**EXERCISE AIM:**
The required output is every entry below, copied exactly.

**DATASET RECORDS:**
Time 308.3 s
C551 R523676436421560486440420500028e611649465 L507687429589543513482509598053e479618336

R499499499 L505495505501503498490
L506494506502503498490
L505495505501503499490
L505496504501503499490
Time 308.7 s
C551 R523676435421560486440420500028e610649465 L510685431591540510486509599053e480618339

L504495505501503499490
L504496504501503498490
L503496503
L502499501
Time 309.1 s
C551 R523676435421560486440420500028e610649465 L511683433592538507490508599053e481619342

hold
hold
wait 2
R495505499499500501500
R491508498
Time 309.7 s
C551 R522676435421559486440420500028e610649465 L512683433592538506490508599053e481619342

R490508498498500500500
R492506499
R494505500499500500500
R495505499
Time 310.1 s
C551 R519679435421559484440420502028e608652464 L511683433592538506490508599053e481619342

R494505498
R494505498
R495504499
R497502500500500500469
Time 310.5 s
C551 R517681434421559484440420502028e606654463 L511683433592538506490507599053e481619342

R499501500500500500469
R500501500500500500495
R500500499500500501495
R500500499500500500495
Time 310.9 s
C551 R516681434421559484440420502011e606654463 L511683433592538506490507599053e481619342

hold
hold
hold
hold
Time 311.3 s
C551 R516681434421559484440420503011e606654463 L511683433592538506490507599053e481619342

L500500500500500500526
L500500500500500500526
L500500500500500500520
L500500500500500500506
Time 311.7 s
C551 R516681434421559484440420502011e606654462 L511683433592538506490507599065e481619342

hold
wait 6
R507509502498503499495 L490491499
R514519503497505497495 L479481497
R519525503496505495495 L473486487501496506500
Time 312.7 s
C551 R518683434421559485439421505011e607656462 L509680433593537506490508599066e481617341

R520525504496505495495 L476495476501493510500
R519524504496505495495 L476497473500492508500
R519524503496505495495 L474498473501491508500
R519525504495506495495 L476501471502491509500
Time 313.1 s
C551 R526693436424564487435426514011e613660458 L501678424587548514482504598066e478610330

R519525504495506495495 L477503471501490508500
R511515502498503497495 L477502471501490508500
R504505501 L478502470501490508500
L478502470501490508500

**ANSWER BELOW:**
Time 308.3 s
C551 R523676436421560486440420500028e611649465 L507687429589543513482509598053e479618336

R499499499 L505495505501503498490
L506494506502503498490
L505495505501503499490
L505496504501503499490
Time 308.7 s
C551 R523676435421560486440420500028e610649465 L510685431591540510486509599053e480618339

L504495505501503499490
L504496504501503498490
L503496503
L502499501
Time 309.1 s
C551 R523676435421560486440420500028e610649465 L511683433592538507490508599053e481619342

hold
hold
wait 2
R495505499499500501500
R491508498
Time 309.7 s
C551 R522676435421559486440420500028e610649465 L512683433592538506490508599053e481619342

R490508498498500500500
R492506499
R494505500499500500500
R495505499
Time 310.1 s
C551 R519679435421559484440420502028e608652464 L511683433592538506490508599053e481619342

R494505498
R494505498
R495504499
R497502500500500500469
Time 310.5 s
C551 R517681434421559484440420502028e606654463 L511683433592538506490507599053e481619342

R499501500500500500469
R500501500500500500495
R500500499500500501495
R500500499500500500495
Time 310.9 s
C551 R516681434421559484440420502011e606654463 L511683433592538506490507599053e481619342

hold
hold
hold
hold
Time 311.3 s
C551 R516681434421559484440420503011e606654463 L511683433592538506490507599053e481619342

L500500500500500500526
L500500500500500500526
L500500500500500500520
L500500500500500500506
Time 311.7 s
C551 R516681434421559484440420502011e606654462 L511683433592538506490507599065e481619342

hold
wait 6
R507509502498503499495 L490491499
R514519503497505497495 L479481497
R519525503496505495495 L473486487501496506500
Time 312.7 s
C551 R518683434421559485439421505011e607656462 L509680433593537506490508599066e481617341

R520525504496505495495 L476495476501493510500
R519524504496505495495 L476497473500492508500
R519524503496505495495 L474498473501491508500
R519525504495506495495 L476501471502491509500
Time 313.1 s
C551 R526693436424564487435426514011e613660458 L501678424587548514482504598066e478610330

R519525504495506495495 L477503471501490508500
R511515502498503497495 L477502471501490508500
R504505501 L478502470501490508500
L478502470501490508500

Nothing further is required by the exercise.